As E, m ˙ , and c p are known, T can be found from Equation (4), and the temperature of gas after ionization (or ~ average plasma gas temperature) can be found with the aid of T and the initial temperature. There were volume losses due to evaporation during experiments, and thereby some amount of the energy supplied is lost as heat of vaporization for water (2260 J/g); since this energy is lost, the ~ average plasma gas temperature was estimated with energy that has been accounted for this loss (examples of these estimations can be found in Tables S1 and S2 in Supplementary Information).

2.6. Thermal Imaging

Thermal imaging (Seek Thermal, Santa Barbara, CA, USA; accuracy: ±5%) was performed to validate the estimations of gas temperature mentioned in Section 2.5. Thermal imaging reports lower temperatures than those estimated by the average energy values. Possible reasons could be loss of heat energy to walls of the plasmatron, which are exposed to air at room temperature. Water droplets inside of the reactor during treatments could be exposed to temperatures that are close to those estimated via average energy.

3. Results

3.1. Impact of Average Plasma Gas Temperatures on PFOS Mineralization during Treatments in Air and Nitrogen GAP Discharges

Since increase in temperatures have been reported to aid aqueous PFAS mineralization [6,29,32], the influence of GAP discharge temperatures on PFOS defluorination and degradation is investigated. Aqueous PFOS was treated with GAP discharges at different plasma gas temperatures; this was done by varying the electrical power supplied to the discharge.

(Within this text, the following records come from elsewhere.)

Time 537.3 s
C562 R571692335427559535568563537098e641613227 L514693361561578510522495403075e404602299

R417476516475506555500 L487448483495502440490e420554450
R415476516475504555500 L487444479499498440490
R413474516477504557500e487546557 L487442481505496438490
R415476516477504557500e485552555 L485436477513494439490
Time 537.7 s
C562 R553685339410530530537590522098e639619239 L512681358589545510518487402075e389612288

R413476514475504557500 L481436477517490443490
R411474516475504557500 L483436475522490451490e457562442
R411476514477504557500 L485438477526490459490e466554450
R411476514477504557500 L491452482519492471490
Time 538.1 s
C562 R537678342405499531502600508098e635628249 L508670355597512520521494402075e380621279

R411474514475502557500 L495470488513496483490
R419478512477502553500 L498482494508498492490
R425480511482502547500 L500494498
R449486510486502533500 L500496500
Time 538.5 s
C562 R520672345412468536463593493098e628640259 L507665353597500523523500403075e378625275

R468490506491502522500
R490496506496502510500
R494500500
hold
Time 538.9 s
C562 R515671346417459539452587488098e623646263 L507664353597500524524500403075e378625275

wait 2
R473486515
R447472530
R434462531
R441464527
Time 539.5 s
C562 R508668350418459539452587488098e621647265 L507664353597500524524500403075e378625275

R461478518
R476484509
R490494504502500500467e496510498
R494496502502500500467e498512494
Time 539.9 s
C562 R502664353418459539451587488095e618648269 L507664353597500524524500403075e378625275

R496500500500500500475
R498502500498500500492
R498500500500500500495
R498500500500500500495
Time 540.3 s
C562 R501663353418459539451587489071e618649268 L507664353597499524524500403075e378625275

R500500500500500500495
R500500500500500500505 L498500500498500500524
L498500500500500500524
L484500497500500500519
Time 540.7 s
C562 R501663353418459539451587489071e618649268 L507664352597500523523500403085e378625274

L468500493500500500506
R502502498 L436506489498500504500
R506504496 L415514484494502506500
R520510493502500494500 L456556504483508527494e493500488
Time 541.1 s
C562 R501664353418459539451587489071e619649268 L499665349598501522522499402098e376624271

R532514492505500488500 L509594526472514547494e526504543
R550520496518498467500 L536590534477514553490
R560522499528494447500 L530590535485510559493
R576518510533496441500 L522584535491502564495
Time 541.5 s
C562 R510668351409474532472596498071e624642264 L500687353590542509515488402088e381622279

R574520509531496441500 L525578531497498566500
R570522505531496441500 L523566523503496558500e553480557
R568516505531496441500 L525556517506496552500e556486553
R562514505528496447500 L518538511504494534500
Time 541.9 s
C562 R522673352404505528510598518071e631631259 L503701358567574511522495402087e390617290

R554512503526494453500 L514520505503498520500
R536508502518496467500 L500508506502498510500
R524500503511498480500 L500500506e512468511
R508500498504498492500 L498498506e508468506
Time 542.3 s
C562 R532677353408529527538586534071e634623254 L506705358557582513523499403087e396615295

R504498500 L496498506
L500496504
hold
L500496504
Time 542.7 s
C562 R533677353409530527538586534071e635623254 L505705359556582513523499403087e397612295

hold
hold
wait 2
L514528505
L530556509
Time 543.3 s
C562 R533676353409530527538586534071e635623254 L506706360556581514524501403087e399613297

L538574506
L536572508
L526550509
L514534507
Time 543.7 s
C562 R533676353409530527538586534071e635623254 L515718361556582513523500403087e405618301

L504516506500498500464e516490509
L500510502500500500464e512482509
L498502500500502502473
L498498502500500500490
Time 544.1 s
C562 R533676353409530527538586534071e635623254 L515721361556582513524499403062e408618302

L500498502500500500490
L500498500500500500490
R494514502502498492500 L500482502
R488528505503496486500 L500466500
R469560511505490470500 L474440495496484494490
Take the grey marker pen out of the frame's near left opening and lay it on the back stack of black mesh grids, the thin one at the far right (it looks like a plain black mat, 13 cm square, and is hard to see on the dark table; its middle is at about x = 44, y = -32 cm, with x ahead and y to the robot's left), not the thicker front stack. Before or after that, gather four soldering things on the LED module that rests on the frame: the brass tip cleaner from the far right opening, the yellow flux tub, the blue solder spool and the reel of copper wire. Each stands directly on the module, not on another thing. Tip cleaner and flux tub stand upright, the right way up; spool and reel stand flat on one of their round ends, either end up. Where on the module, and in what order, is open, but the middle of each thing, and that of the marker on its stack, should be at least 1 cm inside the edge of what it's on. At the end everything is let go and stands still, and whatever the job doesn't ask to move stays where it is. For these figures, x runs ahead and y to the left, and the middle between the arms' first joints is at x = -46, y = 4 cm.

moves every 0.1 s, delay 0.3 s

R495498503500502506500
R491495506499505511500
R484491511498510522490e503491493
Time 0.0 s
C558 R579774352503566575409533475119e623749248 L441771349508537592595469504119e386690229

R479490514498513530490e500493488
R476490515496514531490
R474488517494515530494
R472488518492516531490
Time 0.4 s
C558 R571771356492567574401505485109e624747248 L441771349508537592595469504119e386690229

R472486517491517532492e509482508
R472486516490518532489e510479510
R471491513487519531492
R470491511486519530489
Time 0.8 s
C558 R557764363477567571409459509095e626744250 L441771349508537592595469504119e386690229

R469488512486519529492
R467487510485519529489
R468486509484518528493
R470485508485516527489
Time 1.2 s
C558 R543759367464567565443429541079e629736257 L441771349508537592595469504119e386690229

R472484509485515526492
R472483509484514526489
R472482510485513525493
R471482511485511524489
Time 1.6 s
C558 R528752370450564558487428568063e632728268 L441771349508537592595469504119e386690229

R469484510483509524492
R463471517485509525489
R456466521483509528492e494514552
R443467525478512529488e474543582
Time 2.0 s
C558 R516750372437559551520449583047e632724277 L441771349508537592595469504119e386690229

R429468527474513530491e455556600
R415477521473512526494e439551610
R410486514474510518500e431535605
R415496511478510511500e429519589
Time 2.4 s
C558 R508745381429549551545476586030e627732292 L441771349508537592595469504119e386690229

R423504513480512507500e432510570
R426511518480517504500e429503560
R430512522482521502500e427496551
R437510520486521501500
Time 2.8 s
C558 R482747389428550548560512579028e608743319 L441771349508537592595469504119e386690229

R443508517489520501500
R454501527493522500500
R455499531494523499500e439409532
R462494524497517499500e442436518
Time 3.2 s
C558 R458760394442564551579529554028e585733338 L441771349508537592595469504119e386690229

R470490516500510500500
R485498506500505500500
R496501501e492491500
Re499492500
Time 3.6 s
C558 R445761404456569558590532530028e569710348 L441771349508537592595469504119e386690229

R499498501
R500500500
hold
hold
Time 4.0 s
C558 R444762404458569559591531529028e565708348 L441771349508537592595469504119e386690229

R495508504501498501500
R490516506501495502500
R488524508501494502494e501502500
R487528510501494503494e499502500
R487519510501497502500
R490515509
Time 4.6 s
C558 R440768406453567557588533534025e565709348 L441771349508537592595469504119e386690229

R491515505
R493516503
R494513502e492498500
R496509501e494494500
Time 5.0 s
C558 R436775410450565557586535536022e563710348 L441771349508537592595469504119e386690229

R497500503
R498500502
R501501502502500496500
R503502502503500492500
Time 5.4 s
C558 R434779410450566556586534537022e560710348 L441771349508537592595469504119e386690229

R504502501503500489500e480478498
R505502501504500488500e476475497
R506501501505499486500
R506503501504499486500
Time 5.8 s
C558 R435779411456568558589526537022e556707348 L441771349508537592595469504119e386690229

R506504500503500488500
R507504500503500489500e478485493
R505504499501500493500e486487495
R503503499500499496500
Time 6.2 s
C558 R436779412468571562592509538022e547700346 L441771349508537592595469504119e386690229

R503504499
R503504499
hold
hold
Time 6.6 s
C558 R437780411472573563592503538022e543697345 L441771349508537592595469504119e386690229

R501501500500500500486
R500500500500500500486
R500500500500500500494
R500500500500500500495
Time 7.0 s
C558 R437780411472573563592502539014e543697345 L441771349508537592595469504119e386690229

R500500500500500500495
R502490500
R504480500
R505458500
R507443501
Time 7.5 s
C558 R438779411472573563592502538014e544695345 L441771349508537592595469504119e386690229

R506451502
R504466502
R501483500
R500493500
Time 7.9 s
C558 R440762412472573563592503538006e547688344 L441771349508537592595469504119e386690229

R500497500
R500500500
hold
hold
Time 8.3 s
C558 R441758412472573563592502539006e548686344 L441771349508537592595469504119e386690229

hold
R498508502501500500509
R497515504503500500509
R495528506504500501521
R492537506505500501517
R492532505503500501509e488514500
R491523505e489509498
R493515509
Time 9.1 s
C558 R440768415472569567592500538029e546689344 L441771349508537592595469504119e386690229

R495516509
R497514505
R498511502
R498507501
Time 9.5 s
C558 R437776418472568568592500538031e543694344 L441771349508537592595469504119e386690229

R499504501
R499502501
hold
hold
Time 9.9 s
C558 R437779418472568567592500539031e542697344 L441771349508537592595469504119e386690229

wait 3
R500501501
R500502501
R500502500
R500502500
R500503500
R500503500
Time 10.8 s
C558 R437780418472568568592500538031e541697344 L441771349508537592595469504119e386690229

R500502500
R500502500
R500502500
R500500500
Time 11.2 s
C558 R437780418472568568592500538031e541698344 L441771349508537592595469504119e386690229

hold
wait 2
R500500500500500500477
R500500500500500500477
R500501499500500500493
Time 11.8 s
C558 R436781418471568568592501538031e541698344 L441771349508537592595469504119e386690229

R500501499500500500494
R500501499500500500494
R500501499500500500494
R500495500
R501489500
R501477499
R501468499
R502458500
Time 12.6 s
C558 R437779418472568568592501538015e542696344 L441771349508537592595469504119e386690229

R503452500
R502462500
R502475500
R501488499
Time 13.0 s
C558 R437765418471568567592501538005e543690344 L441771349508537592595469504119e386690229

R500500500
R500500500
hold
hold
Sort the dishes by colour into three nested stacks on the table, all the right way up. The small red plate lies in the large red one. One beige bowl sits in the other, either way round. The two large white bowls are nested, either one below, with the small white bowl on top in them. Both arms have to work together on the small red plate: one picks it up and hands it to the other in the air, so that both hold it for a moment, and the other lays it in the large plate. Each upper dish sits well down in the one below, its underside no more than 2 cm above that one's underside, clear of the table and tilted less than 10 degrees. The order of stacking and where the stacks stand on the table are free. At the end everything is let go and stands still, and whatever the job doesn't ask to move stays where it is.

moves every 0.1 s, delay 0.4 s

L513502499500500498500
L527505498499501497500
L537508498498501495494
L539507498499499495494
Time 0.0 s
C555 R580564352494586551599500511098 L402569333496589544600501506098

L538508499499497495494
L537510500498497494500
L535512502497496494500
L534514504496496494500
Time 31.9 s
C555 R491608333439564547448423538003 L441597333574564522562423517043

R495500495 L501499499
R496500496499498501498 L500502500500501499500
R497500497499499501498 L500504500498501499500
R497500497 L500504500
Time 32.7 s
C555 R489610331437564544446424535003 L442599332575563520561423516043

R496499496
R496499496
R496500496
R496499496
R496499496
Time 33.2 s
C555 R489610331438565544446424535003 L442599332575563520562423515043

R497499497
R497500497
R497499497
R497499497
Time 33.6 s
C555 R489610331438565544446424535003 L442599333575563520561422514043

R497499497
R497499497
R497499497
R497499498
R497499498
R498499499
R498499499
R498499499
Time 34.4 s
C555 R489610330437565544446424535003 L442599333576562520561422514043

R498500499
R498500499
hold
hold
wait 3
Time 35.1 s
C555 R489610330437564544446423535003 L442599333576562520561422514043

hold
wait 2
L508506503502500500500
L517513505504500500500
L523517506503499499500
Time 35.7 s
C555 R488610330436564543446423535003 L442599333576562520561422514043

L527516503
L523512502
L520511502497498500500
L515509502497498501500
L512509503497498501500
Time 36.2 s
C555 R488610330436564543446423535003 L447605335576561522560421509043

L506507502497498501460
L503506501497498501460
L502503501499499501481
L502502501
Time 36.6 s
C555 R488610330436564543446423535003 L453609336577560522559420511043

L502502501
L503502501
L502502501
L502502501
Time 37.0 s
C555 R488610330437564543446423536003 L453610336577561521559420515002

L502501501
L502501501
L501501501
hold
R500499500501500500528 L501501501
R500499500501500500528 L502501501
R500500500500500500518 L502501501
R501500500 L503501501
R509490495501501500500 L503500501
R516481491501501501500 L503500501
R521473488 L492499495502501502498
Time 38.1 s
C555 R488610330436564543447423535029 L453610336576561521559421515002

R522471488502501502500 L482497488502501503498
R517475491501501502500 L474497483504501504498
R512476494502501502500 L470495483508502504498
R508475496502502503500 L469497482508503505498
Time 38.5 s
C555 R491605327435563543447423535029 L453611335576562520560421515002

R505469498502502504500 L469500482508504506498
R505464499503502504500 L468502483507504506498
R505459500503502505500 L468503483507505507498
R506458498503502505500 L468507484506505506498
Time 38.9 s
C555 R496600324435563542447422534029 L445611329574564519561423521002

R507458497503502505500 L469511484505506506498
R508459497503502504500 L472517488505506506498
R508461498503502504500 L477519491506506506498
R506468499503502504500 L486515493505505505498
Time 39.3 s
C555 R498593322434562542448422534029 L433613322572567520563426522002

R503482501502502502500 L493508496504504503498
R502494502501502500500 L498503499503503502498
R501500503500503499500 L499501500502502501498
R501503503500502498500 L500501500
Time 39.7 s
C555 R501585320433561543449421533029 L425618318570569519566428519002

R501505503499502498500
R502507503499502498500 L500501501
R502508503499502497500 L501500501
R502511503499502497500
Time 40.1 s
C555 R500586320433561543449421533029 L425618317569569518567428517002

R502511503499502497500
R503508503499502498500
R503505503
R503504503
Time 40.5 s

Details of each of these treatments are as mentioned in Section 2.2; treatments were performed in air and nitrogen GAP discharges at different gas temperatures. The operating parameters of these treatments are provided in Supplementary Data (Tables S1 and S2). Estimations of gas temperatures, according to Equation (4), for air and nitrogen discharges discussed here are also provided in Tables S1 and S2 in the Supplementary Information; thermal images of the reactor are provided in Figure S1 to validate the estimations, since air and nitrogen gas have similar specific heats, only thermal images of the air GAP discharges are reported here. The percentage of PFOS defluorination and the percentage of PFOS remaining after treatments with GAP discharge in air and nitrogen gases as a function of ~average plasma gas temperatures are shown in Figure 3. Experiments were performed in duplicates, %defluorination was measured for both treatments, and the percentage of remaining PFOS was analyzed for one of the treatments.
The results show that, during treatments with GAP discharges in air and nitrogen gases, increased plasma gas temperatures leads to increased PFOS defluorination. Similar observations can be found with the degradation of PFOS shown in Figure 3b; increased plasma gas temperatures lead to the increased degradation of PFOS. Short-chain PFAS formation was not observed (Figure S2) based on LC-QTOF-MS analysis, which investigated for all the PFAS species listed in methodology, indicating mineralization of PFOS during treatment with air and nitrogen discharges. The average %defluorination results for duplicate treatments (Figure 3a) show that discharges in air are able to defluorinate PFOS at relatively lower gas temperatures than discharges in nitrogen; this behavior could be due to the difference in reactive environment in air and nitrogen discharges. A further analysis of these results with previous studies from the literature is conducted in Section 4.1.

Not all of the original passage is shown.